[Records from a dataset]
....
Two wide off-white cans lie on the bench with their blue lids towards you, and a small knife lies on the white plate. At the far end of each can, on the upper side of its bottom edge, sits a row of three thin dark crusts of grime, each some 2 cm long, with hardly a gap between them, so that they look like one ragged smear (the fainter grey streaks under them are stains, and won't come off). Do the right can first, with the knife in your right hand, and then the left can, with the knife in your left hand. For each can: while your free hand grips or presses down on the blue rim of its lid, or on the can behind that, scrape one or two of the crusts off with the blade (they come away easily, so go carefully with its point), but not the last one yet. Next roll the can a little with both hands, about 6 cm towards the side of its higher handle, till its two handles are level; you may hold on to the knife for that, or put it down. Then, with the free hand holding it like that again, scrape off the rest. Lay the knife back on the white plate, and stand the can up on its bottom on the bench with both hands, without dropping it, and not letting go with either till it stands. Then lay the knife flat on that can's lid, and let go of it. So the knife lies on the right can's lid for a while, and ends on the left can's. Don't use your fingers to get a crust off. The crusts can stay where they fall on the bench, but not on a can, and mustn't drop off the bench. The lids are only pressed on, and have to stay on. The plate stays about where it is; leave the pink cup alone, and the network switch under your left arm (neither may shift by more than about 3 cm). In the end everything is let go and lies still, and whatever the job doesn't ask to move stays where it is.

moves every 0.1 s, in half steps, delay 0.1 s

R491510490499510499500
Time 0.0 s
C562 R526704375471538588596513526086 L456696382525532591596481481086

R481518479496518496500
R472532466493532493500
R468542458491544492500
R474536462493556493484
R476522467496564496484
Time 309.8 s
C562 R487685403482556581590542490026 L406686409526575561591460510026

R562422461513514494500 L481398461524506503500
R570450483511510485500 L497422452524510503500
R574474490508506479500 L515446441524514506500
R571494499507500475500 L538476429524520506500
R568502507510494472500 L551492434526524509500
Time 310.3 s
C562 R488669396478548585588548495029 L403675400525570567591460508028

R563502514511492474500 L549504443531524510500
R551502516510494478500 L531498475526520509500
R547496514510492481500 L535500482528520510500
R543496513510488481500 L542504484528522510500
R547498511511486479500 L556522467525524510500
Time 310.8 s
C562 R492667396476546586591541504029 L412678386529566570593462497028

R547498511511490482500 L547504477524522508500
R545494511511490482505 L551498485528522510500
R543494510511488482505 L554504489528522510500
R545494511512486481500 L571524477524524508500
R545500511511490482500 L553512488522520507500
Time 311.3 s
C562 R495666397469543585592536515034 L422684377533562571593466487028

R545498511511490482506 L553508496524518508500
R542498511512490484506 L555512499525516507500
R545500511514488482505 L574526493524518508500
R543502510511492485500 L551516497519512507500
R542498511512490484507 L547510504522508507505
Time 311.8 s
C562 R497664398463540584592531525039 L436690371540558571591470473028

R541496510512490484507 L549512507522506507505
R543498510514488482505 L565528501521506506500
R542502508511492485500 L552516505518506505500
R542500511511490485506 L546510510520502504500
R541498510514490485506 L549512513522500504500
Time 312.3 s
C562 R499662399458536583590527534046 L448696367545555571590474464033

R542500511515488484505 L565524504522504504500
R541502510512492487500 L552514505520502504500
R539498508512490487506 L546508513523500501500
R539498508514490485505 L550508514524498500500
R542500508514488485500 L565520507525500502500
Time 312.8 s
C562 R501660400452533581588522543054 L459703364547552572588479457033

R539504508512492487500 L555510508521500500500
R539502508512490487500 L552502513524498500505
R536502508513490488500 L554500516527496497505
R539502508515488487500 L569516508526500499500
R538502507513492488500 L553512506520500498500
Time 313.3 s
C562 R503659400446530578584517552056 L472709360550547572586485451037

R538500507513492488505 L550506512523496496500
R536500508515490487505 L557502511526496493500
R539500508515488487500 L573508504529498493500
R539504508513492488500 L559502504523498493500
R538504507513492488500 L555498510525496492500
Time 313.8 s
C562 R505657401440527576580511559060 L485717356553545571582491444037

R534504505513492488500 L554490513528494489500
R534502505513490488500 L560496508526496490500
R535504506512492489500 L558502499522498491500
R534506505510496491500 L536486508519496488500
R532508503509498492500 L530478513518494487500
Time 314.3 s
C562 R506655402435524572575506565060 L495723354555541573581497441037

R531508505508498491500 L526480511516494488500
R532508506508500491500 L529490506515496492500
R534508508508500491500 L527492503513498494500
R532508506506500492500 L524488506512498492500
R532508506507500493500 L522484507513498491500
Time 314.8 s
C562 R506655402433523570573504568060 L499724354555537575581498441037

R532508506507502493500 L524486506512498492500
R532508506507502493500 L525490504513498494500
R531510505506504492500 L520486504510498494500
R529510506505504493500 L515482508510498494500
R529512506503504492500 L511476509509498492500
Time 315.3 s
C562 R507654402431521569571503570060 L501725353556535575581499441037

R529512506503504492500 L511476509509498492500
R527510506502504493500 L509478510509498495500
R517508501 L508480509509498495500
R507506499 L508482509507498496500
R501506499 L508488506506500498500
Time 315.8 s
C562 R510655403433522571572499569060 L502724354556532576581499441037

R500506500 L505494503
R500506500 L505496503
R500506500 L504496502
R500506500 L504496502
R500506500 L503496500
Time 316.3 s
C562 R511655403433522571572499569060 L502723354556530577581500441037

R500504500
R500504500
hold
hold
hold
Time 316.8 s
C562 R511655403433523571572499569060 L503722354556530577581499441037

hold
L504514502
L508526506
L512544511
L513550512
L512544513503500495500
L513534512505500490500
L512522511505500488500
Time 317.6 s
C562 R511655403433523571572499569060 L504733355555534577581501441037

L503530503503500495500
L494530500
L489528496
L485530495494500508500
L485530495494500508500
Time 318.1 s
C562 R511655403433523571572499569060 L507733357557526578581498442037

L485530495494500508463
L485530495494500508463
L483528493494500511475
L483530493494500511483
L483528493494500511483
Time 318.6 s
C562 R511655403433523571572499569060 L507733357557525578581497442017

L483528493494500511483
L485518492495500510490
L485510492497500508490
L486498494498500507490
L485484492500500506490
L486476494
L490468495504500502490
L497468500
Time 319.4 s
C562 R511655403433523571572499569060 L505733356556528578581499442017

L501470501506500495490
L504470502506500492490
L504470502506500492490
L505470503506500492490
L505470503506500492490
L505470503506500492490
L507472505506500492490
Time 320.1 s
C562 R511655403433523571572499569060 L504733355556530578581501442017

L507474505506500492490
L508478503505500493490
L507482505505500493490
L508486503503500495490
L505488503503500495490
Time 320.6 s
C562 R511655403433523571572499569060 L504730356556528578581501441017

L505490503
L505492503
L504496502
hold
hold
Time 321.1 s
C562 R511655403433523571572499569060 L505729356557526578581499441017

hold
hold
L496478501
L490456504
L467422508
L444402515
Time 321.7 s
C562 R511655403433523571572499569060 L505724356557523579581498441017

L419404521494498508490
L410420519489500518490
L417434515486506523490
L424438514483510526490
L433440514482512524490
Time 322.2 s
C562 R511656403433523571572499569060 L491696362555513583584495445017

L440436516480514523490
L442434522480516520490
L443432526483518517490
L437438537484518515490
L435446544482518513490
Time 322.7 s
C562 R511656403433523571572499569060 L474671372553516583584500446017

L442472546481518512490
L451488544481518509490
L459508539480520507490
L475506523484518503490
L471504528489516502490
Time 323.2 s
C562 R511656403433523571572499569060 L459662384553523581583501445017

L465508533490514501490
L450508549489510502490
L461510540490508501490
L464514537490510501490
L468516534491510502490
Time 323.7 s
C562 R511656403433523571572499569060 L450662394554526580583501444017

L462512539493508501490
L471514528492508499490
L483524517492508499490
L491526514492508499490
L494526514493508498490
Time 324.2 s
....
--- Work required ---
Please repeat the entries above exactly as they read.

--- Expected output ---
Two wide off-white cans lie on the bench with their blue lids towards you, and a small knife lies on the white plate. At the far end of each can, on the upper side of its bottom edge, sits a row of three thin dark crusts of grime, each some 2 cm long, with hardly a gap between them, so that they look like one ragged smear (the fainter grey streaks under them are stains, and won't come off). Do the right can first, with the knife in your right hand, and then the left can, with the knife in your left hand. For each can: while your free hand grips or presses down on the blue rim of its lid, or on the can behind that, scrape one or two of the crusts off with the blade (they come away easily, so go carefully with its point), but not the last one yet. Next roll the can a little with both hands, about 6 cm towards the side of its higher handle, till its two handles are level; you may hold on to the knife for that, or put it down. Then, with the free hand holding it like that again, scrape off the rest. Lay the knife back on the white plate, and stand the can up on its bottom on the bench with both hands, without dropping it, and not letting go with either till it stands. Then lay the knife flat on that can's lid, and let go of it. So the knife lies on the right can's lid for a while, and ends on the left can's. Don't use your fingers to get a crust off. The crusts can stay where they fall on the bench, but not on a can, and mustn't drop off the bench. The lids are only pressed on, and have to stay on. The plate stays about where it is; leave the pink cup alone, and the network switch under your left arm (neither may shift by more than about 3 cm). In the end everything is let go and lies still, and whatever the job doesn't ask to move stays where it is.

moves every 0.1 s, in half steps, delay 0.1 s

R491510490499510499500
Time 0.0 s
C562 R526704375471538588596513526086 L456696382525532591596481481086

R481518479496518496500
R472532466493532493500
R468542458491544492500
R474536462493556493484
R476522467496564496484
Time 309.8 s
C562 R487685403482556581590542490026 L406686409526575561591460510026

R562422461513514494500 L481398461524506503500
R570450483511510485500 L497422452524510503500
R574474490508506479500 L515446441524514506500
R571494499507500475500 L538476429524520506500
R568502507510494472500 L551492434526524509500
Time 310.3 s
C562 R488669396478548585588548495029 L403675400525570567591460508028

R563502514511492474500 L549504443531524510500
R551502516510494478500 L531498475526520509500
R547496514510492481500 L535500482528520510500
R543496513510488481500 L542504484528522510500
R547498511511486479500 L556522467525524510500
Time 310.8 s
C562 R492667396476546586591541504029 L412678386529566570593462497028

R547498511511490482500 L547504477524522508500
R545494511511490482505 L551498485528522510500
R543494510511488482505 L554504489528522510500
R545494511512486481500 L571524477524524508500
R545500511511490482500 L553512488522520507500
Time 311.3 s
C562 R495666397469543585592536515034 L422684377533562571593466487028

R545498511511490482506 L553508496524518508500
R542498511512490484506 L555512499525516507500
R545500511514488482505 L574526493524518508500
R543502510511492485500 L551516497519512507500
R542498511512490484507 L547510504522508507505
Time 311.8 s
C562 R497664398463540584592531525039 L436690371540558571591470473028

R541496510512490484507 L549512507522506507505
R543498510514488482505 L565528501521506506500
R542502508511492485500 L552516505518506505500
R542500511511490485506 L546510510520502504500
R541498510514490485506 L549512513522500504500
Time 312.3 s
C562 R499662399458536583590527534046 L448696367545555571590474464033

R542500511515488484505 L565524504522504504500
R541502510512492487500 L552514505520502504500
R539498508512490487506 L546508513523500501500
R539498508514490485505 L550508514524498500500
R542500508514488485500 L565520507525500502500
Time 312.8 s
C562 R501660400452533581588522543054 L459703364547552572588479457033

R539504508512492487500 L555510508521500500500
R539502508512490487500 L552502513524498500505
R536502508513490488500 L554500516527496497505
R539502508515488487500 L569516508526500499500
R538502507513492488500 L553512506520500498500
Time 313.3 s
C562 R503659400446530578584517552056 L472709360550547572586485451037

R538500507513492488505 L550506512523496496500
R536500508515490487505 L557502511526496493500
R539500508515488487500 L573508504529498493500
R539504508513492488500 L559502504523498493500
R538504507513492488500 L555498510525496492500
Time 313.8 s
C562 R505657401440527576580511559060 L485717356553545571582491444037

R534504505513492488500 L554490513528494489500
R534502505513490488500 L560496508526496490500
R535504506512492489500 L558502499522498491500
R534506505510496491500 L536486508519496488500
R532508503509498492500 L530478513518494487500
Time 314.3 s
C562 R506655402435524572575506565060 L495723354555541573581497441037

R531508505508498491500 L526480511516494488500
R532508506508500491500 L529490506515496492500
R534508508508500491500 L527492503513498494500
R532508506506500492500 L524488506512498492500
R532508506507500493500 L522484507513498491500
Time 314.8 s
C562 R506655402433523570573504568060 L499724354555537575581498441037

R532508506507502493500 L524486506512498492500
R532508506507502493500 L525490504513498494500
R531510505506504492500 L520486504510498494500
R529510506505504493500 L515482508510498494500
R529512506503504492500 L511476509509498492500
Time 315.3 s
C562 R507654402431521569571503570060 L501725353556535575581499441037

R529512506503504492500 L511476509509498492500
R527510506502504493500 L509478510509498495500
R517508501 L508480509509498495500
R507506499 L508482509507498496500
R501506499 L508488506506500498500
Time 315.8 s
C562 R510655403433522571572499569060 L502724354556532576581499441037

R500506500 L505494503
R500506500 L505496503
R500506500 L504496502
R500506500 L504496502
R500506500 L503496500
Time 316.3 s
C562 R511655403433522571572499569060 L502723354556530577581500441037

R500504500
R500504500
hold
hold
hold
Time 316.8 s
C562 R511655403433523571572499569060 L503722354556530577581499441037

hold
L504514502
L508526506
L512544511
L513550512
L512544513503500495500
L513534512505500490500
L512522511505500488500
Time 317.6 s
C562 R511655403433523571572499569060 L504733355555534577581501441037

L503530503503500495500
L494530500
L489528496
L485530495494500508500
L485530495494500508500
Time 318.1 s
C562 R511655403433523571572499569060 L507733357557526578581498442037

L485530495494500508463
L485530495494500508463
L483528493494500511475
L483530493494500511483
L483528493494500511483
Time 318.6 s
C562 R511655403433523571572499569060 L507733357557525578581497442017

L483528493494500511483
L485518492495500510490
L485510492497500508490
L486498494498500507490
L485484492500500506490
L486476494
L490468495504500502490
L497468500
Time 319.4 s
C562 R511655403433523571572499569060 L505733356556528578581499442017

L501470501506500495490
L504470502506500492490
L504470502506500492490
L505470503506500492490
L505470503506500492490
L505470503506500492490
L507472505506500492490
Time 320.1 s
C562 R511655403433523571572499569060 L504733355556530578581501442017

L507474505506500492490
L508478503505500493490
L507482505505500493490
L508486503503500495490
L505488503503500495490
Time 320.6 s
C562 R511655403433523571572499569060 L504730356556528578581501441017

L505490503
L505492503
L504496502
hold
hold
Time 321.1 s
C562 R511655403433523571572499569060 L505729356557526578581499441017

hold
hold
L496478501
L490456504
L467422508
L444402515
Time 321.7 s
C562 R511655403433523571572499569060 L505724356557523579581498441017

L419404521494498508490
L410420519489500518490
L417434515486506523490
L424438514483510526490
L433440514482512524490
Time 322.2 s
C562 R511656403433523571572499569060 L491696362555513583584495445017

L440436516480514523490
L442434522480516520490
L443432526483518517490
L437438537484518515490
L435446544482518513490
Time 322.7 s
C562 R511656403433523571572499569060 L474671372553516583584500446017

L442472546481518512490
L451488544481518509490
L459508539480520507490
L475506523484518503490
L471504528489516502490
Time 323.2 s
C562 R511656403433523571572499569060 L459662384553523581583501445017

L465508533490514501490
L450508549489510502490
L461510540490508501490
L464514537490510501490
L468516534491510502490
Time 323.7 s
C562 R511656403433523571572499569060 L450662394554526580583501444017

L462512539493508501490
L471514528492508499490
L483524517492508499490
L491526514492508499490
L494526514493508498490
Time 324.2 s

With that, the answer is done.